Notes on Does Circuit Analysis Interpretability Scale? Evidence from Multiple Choice Capabilities in Chinchilla
This is a summary of an important research paper that provides a 43:1 time savings. It was crafted by humans working with several AI's. The goal is to save time and curate good ideas.

Link to paper: https://arxiv.org/abs/2307.09458
Paper published on: 2023-07-19
Paper's authors: Tom Lieberum, Matthew Rahtz, János Kramár, Neel Nanda, Geoffrey Irving, Rohin Shah, Vladimir Mikulik
GPT3 API Cost: $0.07
GPT4 API Cost: $0.13
Total Cost To Write This: $0.21
Time Savings: 43:1
The ELI5 TLDR:
A recent research paper looked at how big language models work. They focused on a model called Chinchilla and tested different sizes of it. They used a tool called MMLU to study how well the model could answer multiple-choice questions. They also used a technique called activation patching to find important parts of the model. They found that certain parts of the model were responsible for its performance. They also looked at how different parts of the model affect the output. They found that some parts have a direct effect, while others have an indirect effect. They also looked at different categories of attention patterns in the model. They found that some patterns focus on the correct answer, while others focus on specific letters or gather information from the last few words. They also tested different changes to the model's prompts to see how it affected the model's performance. They found that the model was able to adapt to different changes. The researchers suggest automating the analysis of models like this in the future. This research helps us understand how big language models work and can help make better AI models in the future.
The Deeper Dive:
Unraveling the Complexity of AI: A Dive into Circuit Analysis of Large Language Models
In the realm of artificial intelligence, understanding the inner workings of large language models is a complex task. This is where the recent research paper comes in, focusing on circuit analysis of large language models, specifically the 70B Chinchilla model. The paper's main novelty lies in its investigation of how circuit analysis can be scaled in multiple-choice question answering scenarios. It delves into the application of existing techniques like logit attribution, attention pattern visualization, and activation patching to this model.
The research identifies and categorizes a small set of 'output nodes' in the model, focusing on the 'correct letter' category of attention heads and their features. It also investigates the query and key subspaces of the attention heads and their representation of an 'Nth item in an enumeration' feature.
The Chinchilla Model and the MMLU Benchmark
The Chinchilla model is a large language model with sizes 1B, 7B, and 70B. The research paper tests these different sizes on the Massive Multitask Language Understanding (MMLU) benchmark, a tool used to study multiple-choice question answering. The 70B model is the only one to perform well on the standard 5-shot version of MMLU, indicating a higher level of complexity and capability in this model.
Activation Patching and Circuit Analysis
Activation patching is a technique that helps identify relevant circuit nodes in the language model. In this study, it was used in conjunction with logit attribution and attention pattern visualization to identify the final nodes in the circuit. A set of 45 nodes were found to be causally responsible for recovering almost all of the model's performance through direct effects.
Direct and Total Effects of Nodes
The research paper also delves into the direct and total effects of different nodes in a neural network model. The direct effect of a node refers to the immediate impact it has on the output, while the total effect considers all the indirect pathways through which a node can influence the output. Interestingly, the total effects of the nodes do not necessarily align with their direct effects.
Attention Heads and Their Categories
The attention patterns of the identified heads in the transformer decoder can be grouped into four categories: 'Correct Letter' heads, 'Uniform' heads, 'Single letter' heads, and 'Amplification' heads. The 'Single letter' heads mostly attend to a single fixed letter, while the 'Amplification' heads aggregate information from the last few tokens into the last token.

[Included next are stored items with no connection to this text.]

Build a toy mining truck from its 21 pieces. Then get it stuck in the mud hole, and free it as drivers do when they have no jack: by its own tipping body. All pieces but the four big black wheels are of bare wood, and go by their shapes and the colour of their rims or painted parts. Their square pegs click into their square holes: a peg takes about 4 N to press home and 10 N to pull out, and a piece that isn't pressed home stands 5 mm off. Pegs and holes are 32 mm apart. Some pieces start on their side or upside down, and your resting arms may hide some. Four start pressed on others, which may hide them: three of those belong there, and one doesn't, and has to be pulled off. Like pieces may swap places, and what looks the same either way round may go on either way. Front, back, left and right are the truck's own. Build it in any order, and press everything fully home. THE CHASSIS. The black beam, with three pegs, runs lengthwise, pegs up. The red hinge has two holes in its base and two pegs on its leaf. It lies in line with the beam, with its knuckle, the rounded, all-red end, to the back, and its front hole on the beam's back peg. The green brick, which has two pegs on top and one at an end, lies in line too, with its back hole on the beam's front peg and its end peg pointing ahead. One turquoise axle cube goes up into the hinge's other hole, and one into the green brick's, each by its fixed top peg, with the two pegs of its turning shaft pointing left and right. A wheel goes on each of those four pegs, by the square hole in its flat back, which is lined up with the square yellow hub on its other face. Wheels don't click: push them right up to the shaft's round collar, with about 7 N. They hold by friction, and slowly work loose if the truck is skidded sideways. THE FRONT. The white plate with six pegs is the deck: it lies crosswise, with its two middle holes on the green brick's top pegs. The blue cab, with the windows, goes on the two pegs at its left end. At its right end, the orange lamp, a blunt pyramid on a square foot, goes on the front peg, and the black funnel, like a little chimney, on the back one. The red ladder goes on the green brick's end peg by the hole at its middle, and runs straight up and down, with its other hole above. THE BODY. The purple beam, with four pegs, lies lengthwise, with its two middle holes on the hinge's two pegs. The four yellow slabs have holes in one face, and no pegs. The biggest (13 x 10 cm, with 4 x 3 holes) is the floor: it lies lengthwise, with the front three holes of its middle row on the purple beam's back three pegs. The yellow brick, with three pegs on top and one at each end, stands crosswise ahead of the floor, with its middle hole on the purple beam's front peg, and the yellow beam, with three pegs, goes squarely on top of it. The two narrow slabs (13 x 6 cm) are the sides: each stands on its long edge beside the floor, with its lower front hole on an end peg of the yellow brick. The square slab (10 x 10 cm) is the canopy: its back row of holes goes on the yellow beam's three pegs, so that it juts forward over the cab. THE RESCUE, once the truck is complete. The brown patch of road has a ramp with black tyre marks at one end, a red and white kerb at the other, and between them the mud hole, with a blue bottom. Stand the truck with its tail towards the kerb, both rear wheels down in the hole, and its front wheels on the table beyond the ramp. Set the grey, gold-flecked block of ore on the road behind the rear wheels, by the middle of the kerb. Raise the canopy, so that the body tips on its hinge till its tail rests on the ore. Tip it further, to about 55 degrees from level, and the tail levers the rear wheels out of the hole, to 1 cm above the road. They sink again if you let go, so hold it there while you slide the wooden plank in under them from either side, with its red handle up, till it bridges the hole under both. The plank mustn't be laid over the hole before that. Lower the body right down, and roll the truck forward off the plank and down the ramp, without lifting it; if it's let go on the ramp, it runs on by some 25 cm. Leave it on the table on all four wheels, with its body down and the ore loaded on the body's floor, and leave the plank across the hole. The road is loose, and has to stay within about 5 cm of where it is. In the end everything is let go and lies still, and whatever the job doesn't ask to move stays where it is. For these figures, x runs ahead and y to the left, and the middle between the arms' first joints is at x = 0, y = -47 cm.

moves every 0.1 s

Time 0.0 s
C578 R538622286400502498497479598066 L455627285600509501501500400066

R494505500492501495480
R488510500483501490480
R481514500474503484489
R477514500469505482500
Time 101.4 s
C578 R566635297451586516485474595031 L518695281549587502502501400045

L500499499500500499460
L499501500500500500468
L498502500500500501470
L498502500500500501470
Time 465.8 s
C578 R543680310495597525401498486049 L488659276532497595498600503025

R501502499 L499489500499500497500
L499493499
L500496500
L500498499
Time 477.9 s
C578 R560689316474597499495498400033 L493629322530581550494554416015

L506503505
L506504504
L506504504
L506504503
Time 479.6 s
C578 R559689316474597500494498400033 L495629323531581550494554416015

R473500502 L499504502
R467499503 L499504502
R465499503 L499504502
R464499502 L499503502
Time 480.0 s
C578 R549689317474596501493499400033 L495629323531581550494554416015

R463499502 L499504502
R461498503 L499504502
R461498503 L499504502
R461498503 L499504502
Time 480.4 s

Correct Letter Heads and Their Features
The heads that identify the correct answer and its corresponding label are called "content gatherers" and "correct letter heads." The correct letter heads use a general feature of "Nth item in a list" and a more adhoc feature based on label identity. The Q and K spaces of the correct letter heads can be compressed into a 3D subspace without harming their performance, which is an interesting finding in terms of model compression and efficiency.
Testing Hypotheses with Mutated Prompts
The research paper uses mutated prompts to test the hypothesis about the semantic meaning of the subspaces. These mutations include changes in delimiters and label types. The researchers analyze the effects of different prompt mutations on the model's performance and loss, providing valuable insights into the model's robustness and adaptability.
The Future of Circuit Analysis
The research paper concludes with the suggestion of automating the analysis of circuits and their nodes to reduce labor intensity, highlighting the need for more research into improved tools and methods for interpretability. This indicates a promising direction for future work in the field of AI interpretability.
Through this detailed analysis of the Chinchilla model, the research paper provides a deeper understanding of the inner workings of large language models. This knowledge is invaluable for AI developers and researchers, as it can guide the development of more efficient, robust, and interpretable AI models.